Neo4j HA: Election could not pick a winner
Recently I've been spending a reasonable chunk of my time helping people get up and running with their Neo4j High Availability cluster and there's sometimes confusion around how it should be configured.
A Neo4j cluster typically consists of a master and two slaves and you'd usually have it configured so that any machine can be the master.
However, there is a configuration parameter 'ha.slave_only' which can be set to 'true' to ensure that a machine will never be elected as master when an election takes place.
We might configure our machine with that setting if it's acting as a reporting instance but we need to make sure that 2 members don't have that setting otherwise we won't have any failover in the cluster.

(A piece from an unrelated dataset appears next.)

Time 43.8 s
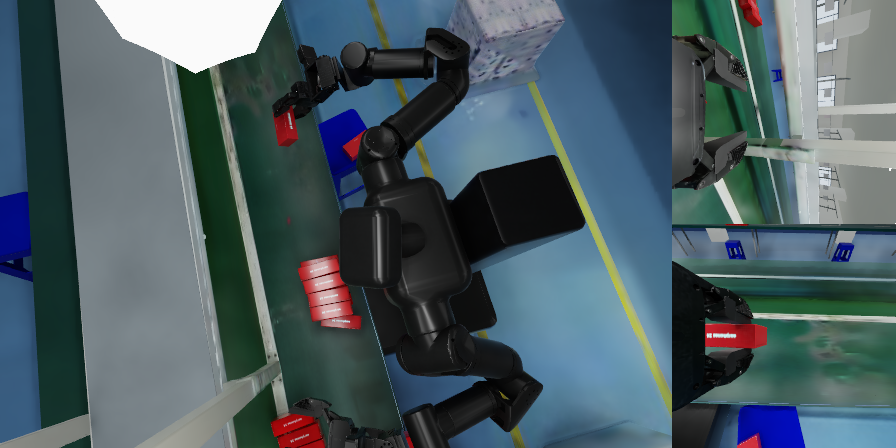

For example, if we set two of the machines in the cluster to be slave only and then stop the master we'll see output similar to the following in data/graph.db/messages.log:
2014-01-23 11:17:24.510+0000 INFO [o.n.c.p.a.m.MultiPaxosContext$ElectionContextImpl]: Doing elections for role coordinator 2014-01-23 11:17:24.510+0000 DEBUG [o.n.c.p.e.ElectionState$2]: ElectionState: election-[performRoleElections]->election from:cluster://10.239.8.251:5001 conversation-id:3/13# 2014-01-23 11:17:24.513+0000 DEBUG [o.n.c.p.e.ElectionState$2]: ElectionState: election-[vote:coordinator]->election from:cluster://10.151.24.237:5001 conversation-id:3/13# 2014-01-23 11:17:24.515+0000 DEBUG [o.n.c.p.e.ElectionState$2]: ElectionState: election-[voted]->election from:cluster://10.138.29.197:5001 conversation-id:3/13# 2014-01-23 11:17:24.516+0000 DEBUG [o.n.c.p.e.ElectionState$2]: ElectionState: election-[voted]->election from:cluster://10.151.24.237:5001 conversation-id:3/13# 2014-01-23 11:17:24.519+0000 DEBUG [o.n.c.p.a.m.MultiPaxosContext$ElectionContextImpl$2]: Elections ended up with list  2014-01-23 11:17:24.519+0000 WARN [o.n.c.p.e.ElectionState]: Election could not pick a winner
This message initially looks confusing but what it's telling us is that the cluster was unable to elect a new master, in this case because there were no machines that could be elected as master.
So if you see that message in your logs, check your config to make sure that there are actually machines to choose from.